Nothing else is known about Apollodorus.

==In media==

- Apollodorus is mentioned briefly in act 2, scene 6 of William Shakespeare's Anthony and Cleopatra. The pirate Sextus Pompey goads Mark Anthony about his lover Cleopatra once being married to Julius Caesar, his friend. Pompey tells Anthony "I have heard Apollodorus carried-", before he is interrupted by Ahenobarbus, who later admits that Apollodorus did indeed carry "a certain queen to Caesar in a mattress."
- The role of Apollodorus is played by Cesare Danova in the 1963 epic, Cleopatra and is depicted as being somewhat in love with Cleopatra. Just prior to her suicide he tells her "I have always loved you." and she replies "And I have always known."
- In the 1945 film Caesar and Cleopatra, based on the play by George Bernard Shaw, he is played by Stewart Granger, and is depicted as being somewhat in love with Cleopatra.
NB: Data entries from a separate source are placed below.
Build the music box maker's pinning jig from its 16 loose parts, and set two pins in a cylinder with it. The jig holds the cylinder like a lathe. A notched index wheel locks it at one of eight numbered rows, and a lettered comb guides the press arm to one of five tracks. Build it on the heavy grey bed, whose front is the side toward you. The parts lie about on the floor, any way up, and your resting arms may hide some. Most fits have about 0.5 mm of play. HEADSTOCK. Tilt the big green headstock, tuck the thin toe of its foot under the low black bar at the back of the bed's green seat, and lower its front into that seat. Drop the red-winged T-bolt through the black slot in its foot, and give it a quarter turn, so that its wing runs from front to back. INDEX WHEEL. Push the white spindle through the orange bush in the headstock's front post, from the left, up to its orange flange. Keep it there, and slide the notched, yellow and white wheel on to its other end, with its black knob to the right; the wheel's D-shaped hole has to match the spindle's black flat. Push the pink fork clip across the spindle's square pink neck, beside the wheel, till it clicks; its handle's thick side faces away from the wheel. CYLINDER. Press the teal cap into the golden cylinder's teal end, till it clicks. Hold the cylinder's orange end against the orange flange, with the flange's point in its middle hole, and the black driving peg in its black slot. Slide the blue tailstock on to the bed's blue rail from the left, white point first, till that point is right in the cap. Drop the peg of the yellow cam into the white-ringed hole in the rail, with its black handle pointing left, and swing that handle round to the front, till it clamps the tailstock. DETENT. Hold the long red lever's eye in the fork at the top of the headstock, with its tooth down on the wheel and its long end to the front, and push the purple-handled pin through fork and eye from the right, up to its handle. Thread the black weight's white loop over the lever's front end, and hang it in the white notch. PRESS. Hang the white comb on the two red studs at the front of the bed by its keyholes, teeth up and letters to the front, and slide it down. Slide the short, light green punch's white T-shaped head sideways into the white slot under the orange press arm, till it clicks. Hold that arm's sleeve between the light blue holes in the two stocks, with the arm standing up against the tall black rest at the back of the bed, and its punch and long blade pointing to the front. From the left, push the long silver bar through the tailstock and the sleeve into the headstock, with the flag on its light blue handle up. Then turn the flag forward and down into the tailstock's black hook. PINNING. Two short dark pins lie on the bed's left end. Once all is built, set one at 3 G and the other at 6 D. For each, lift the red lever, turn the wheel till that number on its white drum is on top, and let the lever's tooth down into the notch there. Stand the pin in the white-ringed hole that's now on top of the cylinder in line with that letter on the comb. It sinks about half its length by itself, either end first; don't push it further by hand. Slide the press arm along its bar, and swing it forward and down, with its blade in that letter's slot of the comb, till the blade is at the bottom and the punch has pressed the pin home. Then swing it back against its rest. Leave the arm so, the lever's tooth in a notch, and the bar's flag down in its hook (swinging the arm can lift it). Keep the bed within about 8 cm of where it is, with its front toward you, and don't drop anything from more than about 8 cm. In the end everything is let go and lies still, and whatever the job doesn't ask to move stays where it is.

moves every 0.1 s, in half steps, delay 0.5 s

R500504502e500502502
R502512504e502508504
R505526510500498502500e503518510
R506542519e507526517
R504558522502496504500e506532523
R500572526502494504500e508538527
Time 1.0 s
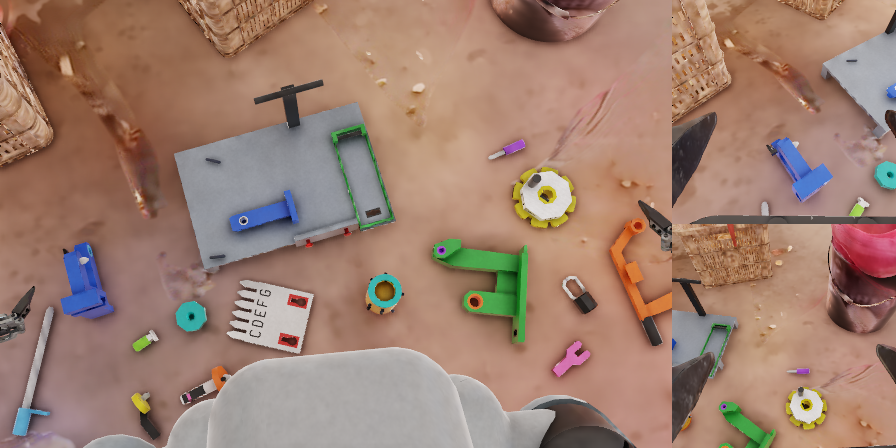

- He was played in the first television adaptation of the play by Farley Granger, and in the second TV adaptation by Clive Francis.
- In the 2017 video game, Assassin's Creed Origins, Apollodorus is portrayed by actor Gerald Kyd, and is instrumental in managing a network of pro-Cleopatra spies and informants spread across Egypt. He is portrayed as an ally of the protagonist, Bayek
- In the 2003 book The October Horse by Colleen McCullough, Apollodorus plays a prominent role as a close, trusted servant of Cleopatra.